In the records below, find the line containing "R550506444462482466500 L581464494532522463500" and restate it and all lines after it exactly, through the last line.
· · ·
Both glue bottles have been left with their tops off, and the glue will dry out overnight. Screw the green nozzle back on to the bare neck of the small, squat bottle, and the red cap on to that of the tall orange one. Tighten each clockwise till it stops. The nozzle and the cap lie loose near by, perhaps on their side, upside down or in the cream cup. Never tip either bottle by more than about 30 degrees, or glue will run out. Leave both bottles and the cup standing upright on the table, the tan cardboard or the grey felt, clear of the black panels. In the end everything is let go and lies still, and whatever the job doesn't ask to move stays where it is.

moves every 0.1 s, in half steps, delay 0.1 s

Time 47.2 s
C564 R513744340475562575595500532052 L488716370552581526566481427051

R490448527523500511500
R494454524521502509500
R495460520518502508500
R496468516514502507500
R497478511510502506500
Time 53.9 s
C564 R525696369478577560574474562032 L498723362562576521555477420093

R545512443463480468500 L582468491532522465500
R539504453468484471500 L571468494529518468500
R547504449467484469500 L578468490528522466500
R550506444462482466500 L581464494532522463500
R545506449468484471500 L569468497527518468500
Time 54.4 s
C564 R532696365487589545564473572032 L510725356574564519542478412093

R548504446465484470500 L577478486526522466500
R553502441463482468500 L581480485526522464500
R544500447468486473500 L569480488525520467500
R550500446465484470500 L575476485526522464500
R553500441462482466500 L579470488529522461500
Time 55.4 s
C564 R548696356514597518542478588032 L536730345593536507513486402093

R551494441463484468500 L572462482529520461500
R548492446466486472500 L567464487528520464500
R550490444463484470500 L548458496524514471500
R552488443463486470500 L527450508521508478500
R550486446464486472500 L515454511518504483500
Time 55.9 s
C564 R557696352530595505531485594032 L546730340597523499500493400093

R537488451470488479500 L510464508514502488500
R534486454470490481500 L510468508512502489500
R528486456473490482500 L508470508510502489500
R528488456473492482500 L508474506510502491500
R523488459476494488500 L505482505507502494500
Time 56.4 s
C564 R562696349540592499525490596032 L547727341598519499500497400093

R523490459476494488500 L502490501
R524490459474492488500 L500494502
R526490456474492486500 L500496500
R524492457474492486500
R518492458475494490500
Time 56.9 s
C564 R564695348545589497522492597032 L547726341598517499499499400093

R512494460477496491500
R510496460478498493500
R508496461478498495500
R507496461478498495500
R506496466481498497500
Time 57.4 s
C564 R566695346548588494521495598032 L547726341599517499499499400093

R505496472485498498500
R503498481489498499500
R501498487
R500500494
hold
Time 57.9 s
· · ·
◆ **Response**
R550506444462482466500 L581464494532522463500
R545506449468484471500 L569468497527518468500
Time 54.4 s
C564 R532696365487589545564473572032 L510725356574564519542478412093

R548504446465484470500 L577478486526522466500
R553502441463482468500 L581480485526522464500
R544500447468486473500 L569480488525520467500
R550500446465484470500 L575476485526522464500
R553500441462482466500 L579470488529522461500
Time 55.4 s
C564 R548696356514597518542478588032 L536730345593536507513486402093

R551494441463484468500 L572462482529520461500
R548492446466486472500 L567464487528520464500
R550490444463484470500 L548458496524514471500
R552488443463486470500 L527450508521508478500
R550486446464486472500 L515454511518504483500
Time 55.9 s
C564 R557696352530595505531485594032 L546730340597523499500493400093

R537488451470488479500 L510464508514502488500
R534486454470490481500 L510468508512502489500
R528486456473490482500 L508470508510502489500
R528488456473492482500 L508474506510502491500
R523488459476494488500 L505482505507502494500
Time 56.4 s
C564 R562696349540592499525490596032 L547727341598519499500497400093

R523490459476494488500 L502490501
R524490459474492488500 L500494502
R526490456474492486500 L500496500
R524492457474492486500
R518492458475494490500
Time 56.9 s
C564 R564695348545589497522492597032 L547726341598517499499499400093

R512494460477496491500
R510496460478498493500
R508496461478498495500
R507496461478498495500
R506496466481498497500
Time 57.4 s
C564 R566695346548588494521495598032 L547726341599517499499499400093

R505496472485498498500
R503498481489498499500
R501498487
R500500494
hold
Time 57.9 s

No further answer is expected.